As previously reported by The Daily Beast, Kamala Harris got hundreds of black men imprisoned past their released date so she could exploit them for $2 a day of cheap state labor.
Despite this troubling record, many legacy media outlets have chosen to ignore it completely.
Jackie Kucinich wrote about how Harris’ attorney general office kept inmates behind bars after their potential release date so they could be used as free laborers for California’s wildfire efforts.
This highly unethical practice resembles something out of slavery times which should serve as an eye-opening lesson for us all moving forward.
Moreover, Kamala also locked up 1,500 people simply for marijuana violations which shows just how severe her attitude towards criminality truly is.
The Supreme Court ruled in Brown v Plata that California’s prisons were far too overcrowded and thus violated the Constitution’s prohibition against cruel and unusual punishment back in 2011.

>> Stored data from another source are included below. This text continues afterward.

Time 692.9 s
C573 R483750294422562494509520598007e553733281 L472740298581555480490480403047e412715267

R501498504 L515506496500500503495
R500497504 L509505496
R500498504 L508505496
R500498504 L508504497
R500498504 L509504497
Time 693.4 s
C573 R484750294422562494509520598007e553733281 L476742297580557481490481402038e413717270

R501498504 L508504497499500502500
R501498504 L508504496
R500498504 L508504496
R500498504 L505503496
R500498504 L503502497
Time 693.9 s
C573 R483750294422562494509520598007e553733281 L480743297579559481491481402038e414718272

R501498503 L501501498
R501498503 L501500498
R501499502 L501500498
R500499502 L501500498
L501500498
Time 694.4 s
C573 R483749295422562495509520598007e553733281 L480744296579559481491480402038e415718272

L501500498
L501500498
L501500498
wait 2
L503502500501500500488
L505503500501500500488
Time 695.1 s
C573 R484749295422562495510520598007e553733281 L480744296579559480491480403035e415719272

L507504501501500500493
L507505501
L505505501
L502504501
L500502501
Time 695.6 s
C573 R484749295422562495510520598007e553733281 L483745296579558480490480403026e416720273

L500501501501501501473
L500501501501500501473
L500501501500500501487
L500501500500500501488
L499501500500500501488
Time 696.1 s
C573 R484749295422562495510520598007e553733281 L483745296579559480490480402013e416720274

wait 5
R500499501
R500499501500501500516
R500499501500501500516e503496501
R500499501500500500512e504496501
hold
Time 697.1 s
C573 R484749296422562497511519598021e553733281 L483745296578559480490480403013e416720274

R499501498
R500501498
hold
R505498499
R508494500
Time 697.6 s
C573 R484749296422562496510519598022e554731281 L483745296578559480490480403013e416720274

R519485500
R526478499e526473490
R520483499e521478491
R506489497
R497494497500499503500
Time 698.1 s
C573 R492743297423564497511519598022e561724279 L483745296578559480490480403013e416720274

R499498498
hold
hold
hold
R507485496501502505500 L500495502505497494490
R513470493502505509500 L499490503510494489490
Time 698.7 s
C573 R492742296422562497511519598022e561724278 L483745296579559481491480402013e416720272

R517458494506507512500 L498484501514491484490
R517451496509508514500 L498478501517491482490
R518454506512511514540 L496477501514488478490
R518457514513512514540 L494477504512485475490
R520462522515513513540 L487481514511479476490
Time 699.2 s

Three years later plaintiffs accused California of slow-walking the process while lawyers from Harris’ office countered that allowing certain non-violent offenders out would affect its own labor programs including using prisoners to help fight wildfires – something which didn’t sit well with many people across America either morally or ethically speaking.
However, despite this important ruling being made back then, Kamala has yet to take responsibility or account for this incident until now while still lecturing on reforming prisons – something she appears not ready nor willing to do herself without being forced into doing so first.